Kim found the fitting label for my food anxiety, calling it "Kriegskind,"
my "war child" mentality. Guilt over not showing proper appreciation or appetite. Nausea at the sight of an over-loaded table or heaped-up plate.
Reluctance to finish my meals, leaving behind little bits that would wander into the fridge and never come out again. Sticking to appetizers
at American restaurants because entries were monstrosities. "Kriegskind" gave me permission to laugh at my quirks, at being stuck in the past, at my mother's table.
Of course, I had to come to Kriegskind's defense. It wasn't a question of
the ur-German "anal" affliction, the stingy withholding of gratification. If I waited until lunchtime for my first cup of coffee, it was because I could
look forward to it all morning. A different pleasure principle was at work, I argued: an attachment to a period of deprivation when every bite of
food was a miracle. Kriegskind rememberd what it was like shortly after the War, during the Berlin Blockade, when none of us kids on my street
had any candy. In the harsh Berlin winter, we'd run around with a slice of lemon glued to the back of our hand that we licked like a lollipop. If we
were lucky our mothers would allow us to dip our lemon sliver into sugar once or twice. In spring and summer, we´d suck tiny bits of nectar out of
the flowers of Acacia trees. We'd hunt for wild cherries, for any berry bush that wasn't fenced in. In the fall we'd chew on sun flower seeds and
cracked the triangular seeds of beech tress with our teeth. A piece of chocolate, a gummi bear or a caramel were rare and extraordinary
treasures. I remember what my grandfather brought home from the Black Market in his big brown leather bag: the first banana, the spiky
hedgehog of the first pineapple. And finally the first candy that could not be swallowed -- a chewing gum. I remember a winter day when my
mother joined my sister and me at the window. We were watching snowflakes through small holes we were breathing into the ice flowers
covering the pane. My mother carefully cut a bright ball of fruit into quarters on a plate. She handed us our first taste of an orange, saying in a
voice that I never forgot, "Every drop is precious..."

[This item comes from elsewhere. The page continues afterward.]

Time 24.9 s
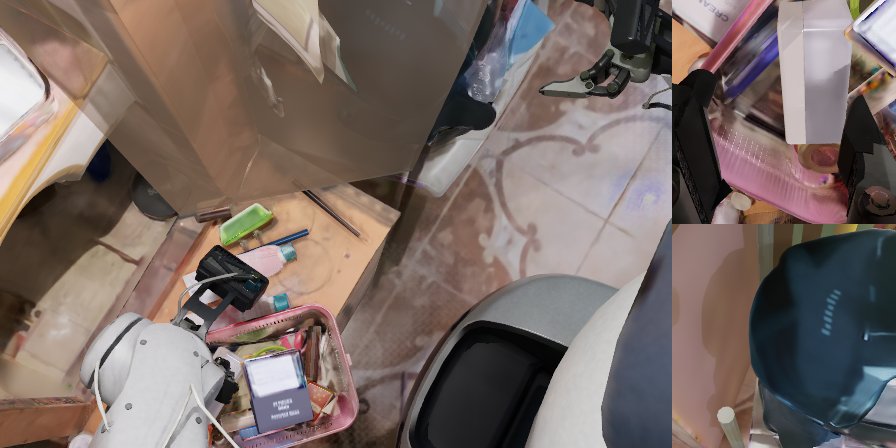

Food as treasure and adventure, food that appears as if by magic has followed me through my bohemian years in Paris, when I gleaned the
market for overripe fruit and wilted vegetables in the crates left behind for the garbage trucks, or negotiated for yesterday's bread at the bakery.
The wild berries or hazelnuts that I usually detect on my walks in the countryside and collect (a capacity that drove most of my lovers to
distraction), the corn husk snatched from a field, or even the few cherry tomatoes grown in a pot at my kitchen window, remain some of my
favorite foods. Thanks to some powerful women, my mother, my Paris mentor, my Jewish-American lover, my food paradox is alive and
well. I am able to enjoy a guilt-free feast, but am still holding out for a whiff of the miraculous. My frugality, I used to tell Kim, is a loyalty, a
nostalgia for my Berlin childhood, a search for lost time. In short, a romance.